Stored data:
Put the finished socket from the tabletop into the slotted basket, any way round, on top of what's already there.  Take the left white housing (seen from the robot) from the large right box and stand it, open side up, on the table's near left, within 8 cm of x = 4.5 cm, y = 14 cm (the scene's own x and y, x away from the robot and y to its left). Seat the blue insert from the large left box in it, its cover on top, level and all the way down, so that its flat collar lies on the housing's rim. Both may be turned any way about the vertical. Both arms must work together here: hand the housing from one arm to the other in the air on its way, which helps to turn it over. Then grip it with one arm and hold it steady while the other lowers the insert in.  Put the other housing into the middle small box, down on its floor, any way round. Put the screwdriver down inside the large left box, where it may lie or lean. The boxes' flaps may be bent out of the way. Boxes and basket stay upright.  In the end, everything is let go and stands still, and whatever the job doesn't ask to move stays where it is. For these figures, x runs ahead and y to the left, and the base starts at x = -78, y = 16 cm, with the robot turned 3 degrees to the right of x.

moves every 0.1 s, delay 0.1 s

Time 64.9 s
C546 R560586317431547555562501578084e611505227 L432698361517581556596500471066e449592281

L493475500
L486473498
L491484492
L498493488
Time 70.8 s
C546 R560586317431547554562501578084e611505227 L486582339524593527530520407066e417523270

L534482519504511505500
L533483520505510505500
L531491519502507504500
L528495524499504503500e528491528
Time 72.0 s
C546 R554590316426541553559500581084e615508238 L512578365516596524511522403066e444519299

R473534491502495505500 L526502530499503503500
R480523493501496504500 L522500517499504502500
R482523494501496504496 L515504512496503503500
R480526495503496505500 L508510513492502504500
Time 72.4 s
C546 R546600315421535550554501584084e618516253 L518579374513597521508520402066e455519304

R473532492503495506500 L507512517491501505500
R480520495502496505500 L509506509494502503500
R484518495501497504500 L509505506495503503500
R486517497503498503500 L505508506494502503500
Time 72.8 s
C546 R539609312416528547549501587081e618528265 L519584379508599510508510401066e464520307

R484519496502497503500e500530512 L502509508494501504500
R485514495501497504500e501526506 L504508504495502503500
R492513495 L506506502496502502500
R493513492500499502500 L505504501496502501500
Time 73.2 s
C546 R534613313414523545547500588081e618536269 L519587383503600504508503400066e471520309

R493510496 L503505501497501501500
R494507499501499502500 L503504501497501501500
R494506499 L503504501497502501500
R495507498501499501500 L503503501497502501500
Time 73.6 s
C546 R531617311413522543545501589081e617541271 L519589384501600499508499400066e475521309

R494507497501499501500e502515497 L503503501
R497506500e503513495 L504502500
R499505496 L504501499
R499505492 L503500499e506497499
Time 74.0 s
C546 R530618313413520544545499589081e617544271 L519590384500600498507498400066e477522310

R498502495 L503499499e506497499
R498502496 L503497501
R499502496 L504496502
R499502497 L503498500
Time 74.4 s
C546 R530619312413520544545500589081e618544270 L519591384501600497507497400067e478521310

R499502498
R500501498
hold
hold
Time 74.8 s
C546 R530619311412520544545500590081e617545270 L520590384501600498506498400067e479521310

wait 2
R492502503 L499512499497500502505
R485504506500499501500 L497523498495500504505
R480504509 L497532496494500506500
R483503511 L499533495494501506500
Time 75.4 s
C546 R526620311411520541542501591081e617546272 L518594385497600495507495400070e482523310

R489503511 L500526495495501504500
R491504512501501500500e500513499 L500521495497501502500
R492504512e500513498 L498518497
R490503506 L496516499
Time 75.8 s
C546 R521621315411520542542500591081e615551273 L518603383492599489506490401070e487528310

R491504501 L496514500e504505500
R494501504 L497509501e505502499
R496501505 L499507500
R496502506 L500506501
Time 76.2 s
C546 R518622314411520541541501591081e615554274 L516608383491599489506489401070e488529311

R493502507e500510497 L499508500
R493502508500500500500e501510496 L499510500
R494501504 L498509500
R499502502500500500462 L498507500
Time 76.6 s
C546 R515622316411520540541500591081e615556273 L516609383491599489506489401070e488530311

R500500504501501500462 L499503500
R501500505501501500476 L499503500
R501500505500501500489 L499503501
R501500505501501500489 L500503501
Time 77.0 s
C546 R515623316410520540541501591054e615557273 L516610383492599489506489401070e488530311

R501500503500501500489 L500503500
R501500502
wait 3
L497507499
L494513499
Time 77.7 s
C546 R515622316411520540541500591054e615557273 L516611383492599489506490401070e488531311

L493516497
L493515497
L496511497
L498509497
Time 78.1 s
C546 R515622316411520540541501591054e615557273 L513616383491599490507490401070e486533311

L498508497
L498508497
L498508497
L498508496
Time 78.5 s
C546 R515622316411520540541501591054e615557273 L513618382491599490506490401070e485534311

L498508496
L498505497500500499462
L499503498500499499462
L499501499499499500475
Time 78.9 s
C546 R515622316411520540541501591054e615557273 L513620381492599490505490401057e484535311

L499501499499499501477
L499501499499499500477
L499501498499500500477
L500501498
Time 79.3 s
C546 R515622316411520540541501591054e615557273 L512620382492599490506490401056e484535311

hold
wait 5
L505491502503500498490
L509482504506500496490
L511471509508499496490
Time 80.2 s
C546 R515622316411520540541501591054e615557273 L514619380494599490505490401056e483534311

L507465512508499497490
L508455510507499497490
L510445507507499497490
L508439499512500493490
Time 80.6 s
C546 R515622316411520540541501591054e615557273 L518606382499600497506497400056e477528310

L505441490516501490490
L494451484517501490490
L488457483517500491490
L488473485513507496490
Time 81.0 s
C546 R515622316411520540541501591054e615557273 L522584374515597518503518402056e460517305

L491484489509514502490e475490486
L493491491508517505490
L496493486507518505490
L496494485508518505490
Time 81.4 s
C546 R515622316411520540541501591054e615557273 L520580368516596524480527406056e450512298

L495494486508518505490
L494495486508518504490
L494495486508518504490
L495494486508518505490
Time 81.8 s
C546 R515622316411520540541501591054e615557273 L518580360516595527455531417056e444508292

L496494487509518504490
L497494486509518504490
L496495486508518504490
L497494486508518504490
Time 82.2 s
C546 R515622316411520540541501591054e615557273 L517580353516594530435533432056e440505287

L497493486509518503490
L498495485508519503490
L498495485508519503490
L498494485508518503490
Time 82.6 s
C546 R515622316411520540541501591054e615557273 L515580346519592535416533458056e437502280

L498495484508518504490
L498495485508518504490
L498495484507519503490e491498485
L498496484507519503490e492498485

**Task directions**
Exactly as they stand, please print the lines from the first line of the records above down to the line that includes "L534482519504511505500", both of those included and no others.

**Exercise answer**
Put the finished socket from the tabletop into the slotted basket, any way round, on top of what's already there.  Take the left white housing (seen from the robot) from the large right box and stand it, open side up, on the table's near left, within 8 cm of x = 4.5 cm, y = 14 cm (the scene's own x and y, x away from the robot and y to its left). Seat the blue insert from the large left box in it, its cover on top, level and all the way down, so that its flat collar lies on the housing's rim. Both may be turned any way about the vertical. Both arms must work together here: hand the housing from one arm to the other in the air on its way, which helps to turn it over. Then grip it with one arm and hold it steady while the other lowers the insert in.  Put the other housing into the middle small box, down on its floor, any way round. Put the screwdriver down inside the large left box, where it may lie or lean. The boxes' flaps may be bent out of the way. Boxes and basket stay upright.  In the end, everything is let go and stands still, and whatever the job doesn't ask to move stays where it is. For these figures, x runs ahead and y to the left, and the base starts at x = -78, y = 16 cm, with the robot turned 3 degrees to the right of x.

moves every 0.1 s, delay 0.1 s

Time 64.9 s
C546 R560586317431547555562501578084e611505227 L432698361517581556596500471066e449592281

L493475500
L486473498
L491484492
L498493488
Time 70.8 s
C546 R560586317431547554562501578084e611505227 L486582339524593527530520407066e417523270

L534482519504511505500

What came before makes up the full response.